3.3. Data Model Assessment

The data model assessment is an iterative process. Each iteration ends after version evaluation is completed. This fourth and last activity of the cycle was conducted by cross-checking the data model against the data sources and its compatibility with the current data model version. Theoretically, the iterative process stops when no updates on the model are needed. The data model development process is outlined on Figure 1.

4. Results and Data Model

4.1. Data Sources

The EN-TRACK platform is fed with data from different sources through automated data transfer APIs, uploading data from files or manual data entry. The two project pilots’ data considered for the data model formulation are the Spanish pilot, which consists of information regarding energy consumption from energy bills, applied energy efficiency measures, energy performance certificates, cadaster, electricity consumption, asset management and register of the properties; and the Bulgarian pilot, which comprises building renovation projects financed under various national programs, energy certificates and energy consumption from bills. Both pilots’ data are complemented by manual entry data and open weather data, forming a heterogeneous dataset in different formats, such as spreadsheets, XML, web forms and databases endpoints. EN-TRACK will require a minimum set of essential data necessary to enable the services. By introducing additional optional data, additional services will be enabled for the users.

4.2. Data Model

The data model development started from the identification of the data needs for the implementation of the EN-TRACK functionalities. These comprise the gathering of statistical evidence on the performance of EEI in buildings and provision of services incentivizing the main stakeholders (building owners and operators, financial institutions, and policy makers) to provide the necessary data. The principal service groups include:

• Benchmarking of building energy performance;
• Evaluation of energy savings and financial return from EEMs;
• Benchmarking of EEMs’ performance;
• Recommendations of EEMs.

The concepts recognized during the data definition phase were revised to identify overarching conceptual groups (classes) and their data fields (attributes). In an iterative and incremental process, the classes and attributes were extended by including items for compatibility with third-party databases, such as DEEP, and relevant existing ontologies. Special attention was placed on the taxonomies representing the constrained list of values for enumerated data type. Among many others, a new comprehensive taxonomy of EEMs was developed, for which no standard classification currently exists.

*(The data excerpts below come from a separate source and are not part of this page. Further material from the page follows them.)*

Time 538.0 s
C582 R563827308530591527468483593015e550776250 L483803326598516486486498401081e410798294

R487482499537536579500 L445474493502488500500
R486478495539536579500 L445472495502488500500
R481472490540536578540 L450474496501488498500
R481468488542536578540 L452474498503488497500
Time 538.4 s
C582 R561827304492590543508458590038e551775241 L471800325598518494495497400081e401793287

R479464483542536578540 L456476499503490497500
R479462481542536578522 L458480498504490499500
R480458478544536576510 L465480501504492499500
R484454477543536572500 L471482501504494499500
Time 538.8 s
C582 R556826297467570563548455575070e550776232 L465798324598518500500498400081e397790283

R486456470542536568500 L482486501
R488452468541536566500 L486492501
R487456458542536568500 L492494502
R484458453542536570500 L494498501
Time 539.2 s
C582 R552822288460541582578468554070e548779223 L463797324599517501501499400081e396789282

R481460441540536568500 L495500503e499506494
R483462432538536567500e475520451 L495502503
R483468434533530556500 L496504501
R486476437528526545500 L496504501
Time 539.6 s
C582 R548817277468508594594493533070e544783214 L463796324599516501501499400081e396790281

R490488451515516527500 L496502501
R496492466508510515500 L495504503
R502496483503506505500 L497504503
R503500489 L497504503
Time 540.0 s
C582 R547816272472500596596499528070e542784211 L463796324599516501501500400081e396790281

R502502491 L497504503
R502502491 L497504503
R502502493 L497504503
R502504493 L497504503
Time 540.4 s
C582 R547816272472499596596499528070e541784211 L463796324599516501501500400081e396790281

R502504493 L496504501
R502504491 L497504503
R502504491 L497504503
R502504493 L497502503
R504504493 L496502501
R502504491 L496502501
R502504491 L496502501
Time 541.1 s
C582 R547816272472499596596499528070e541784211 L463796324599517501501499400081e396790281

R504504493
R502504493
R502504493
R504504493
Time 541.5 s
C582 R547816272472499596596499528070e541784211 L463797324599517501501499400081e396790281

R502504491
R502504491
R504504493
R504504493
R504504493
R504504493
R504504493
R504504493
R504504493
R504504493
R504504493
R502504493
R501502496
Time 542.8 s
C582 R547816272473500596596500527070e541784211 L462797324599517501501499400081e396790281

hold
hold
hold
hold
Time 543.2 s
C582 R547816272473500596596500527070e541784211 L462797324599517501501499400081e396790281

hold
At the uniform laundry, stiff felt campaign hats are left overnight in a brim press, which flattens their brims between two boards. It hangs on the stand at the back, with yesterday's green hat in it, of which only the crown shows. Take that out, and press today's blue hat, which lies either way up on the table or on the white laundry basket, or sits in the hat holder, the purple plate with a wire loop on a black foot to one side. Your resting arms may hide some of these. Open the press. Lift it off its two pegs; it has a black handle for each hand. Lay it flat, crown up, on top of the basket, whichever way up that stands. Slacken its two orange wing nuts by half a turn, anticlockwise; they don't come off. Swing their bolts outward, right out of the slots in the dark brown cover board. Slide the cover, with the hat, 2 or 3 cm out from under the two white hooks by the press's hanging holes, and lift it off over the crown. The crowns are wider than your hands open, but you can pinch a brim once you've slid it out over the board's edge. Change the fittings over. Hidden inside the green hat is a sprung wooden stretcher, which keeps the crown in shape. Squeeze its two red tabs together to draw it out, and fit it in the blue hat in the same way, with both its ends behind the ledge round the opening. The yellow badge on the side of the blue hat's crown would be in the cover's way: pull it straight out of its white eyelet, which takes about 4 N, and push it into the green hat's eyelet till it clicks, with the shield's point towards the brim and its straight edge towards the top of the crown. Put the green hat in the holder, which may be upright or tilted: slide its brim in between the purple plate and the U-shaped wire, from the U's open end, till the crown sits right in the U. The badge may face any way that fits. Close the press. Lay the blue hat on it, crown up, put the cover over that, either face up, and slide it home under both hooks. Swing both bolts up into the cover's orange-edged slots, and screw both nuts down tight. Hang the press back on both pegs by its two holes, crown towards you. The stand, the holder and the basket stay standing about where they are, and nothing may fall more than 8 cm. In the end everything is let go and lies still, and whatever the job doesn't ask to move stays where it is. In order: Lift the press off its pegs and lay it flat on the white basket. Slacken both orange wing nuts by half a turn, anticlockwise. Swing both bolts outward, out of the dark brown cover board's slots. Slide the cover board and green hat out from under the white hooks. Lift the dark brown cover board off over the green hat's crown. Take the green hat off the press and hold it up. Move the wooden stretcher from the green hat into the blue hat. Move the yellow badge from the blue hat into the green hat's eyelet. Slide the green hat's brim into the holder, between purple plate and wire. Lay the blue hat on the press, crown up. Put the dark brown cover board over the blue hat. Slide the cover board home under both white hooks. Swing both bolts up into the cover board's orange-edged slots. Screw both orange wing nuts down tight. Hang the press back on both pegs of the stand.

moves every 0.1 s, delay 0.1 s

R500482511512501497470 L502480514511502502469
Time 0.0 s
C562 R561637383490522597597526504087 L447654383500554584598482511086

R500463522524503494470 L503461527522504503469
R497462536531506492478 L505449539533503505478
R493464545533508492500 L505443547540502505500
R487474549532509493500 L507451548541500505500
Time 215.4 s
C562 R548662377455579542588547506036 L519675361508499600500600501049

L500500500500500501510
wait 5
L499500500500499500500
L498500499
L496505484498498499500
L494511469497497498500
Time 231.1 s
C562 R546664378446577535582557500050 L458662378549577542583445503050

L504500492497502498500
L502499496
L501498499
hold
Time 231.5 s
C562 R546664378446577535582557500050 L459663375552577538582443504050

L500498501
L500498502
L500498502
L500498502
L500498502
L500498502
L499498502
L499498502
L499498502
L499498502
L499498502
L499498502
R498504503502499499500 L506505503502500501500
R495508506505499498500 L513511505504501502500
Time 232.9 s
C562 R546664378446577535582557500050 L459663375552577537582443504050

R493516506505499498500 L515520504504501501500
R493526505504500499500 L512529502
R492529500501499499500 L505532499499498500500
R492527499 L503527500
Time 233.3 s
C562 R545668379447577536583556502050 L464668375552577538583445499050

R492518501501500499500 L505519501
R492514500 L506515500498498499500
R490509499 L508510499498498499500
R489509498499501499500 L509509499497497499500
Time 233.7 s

Once a wider picture of the classes was established, the data structure was designed in a unified modelling language (UML) diagram representing the classes’ relationships and cardinalities, as seen in Figure 2. Despite the resemblance to a high complexity model, every single class and attribute has been studied and is supported by ontological artifacts. This model doesn’t represent a final version and is meant to evolve and be extended over the time. The aforementioned methodology has enough flexibility and its application will ensure retro-compatibility with previous versions.

5. Discussion and Conclusions

A methodology for the development of EN-TRACK’s data model was successfully defined, which will also cover future iterations on the data model. Given that the model is planned to be extensible for capturing additional use cases and data inputs, the data modeling process would require updates periodically.

By making use of semantic artifacts (ontologies and dictionaries), the development of an inter-operable common data model is possible. Features of the semantic technologies will enable us to match data fields in the data model implementation phase.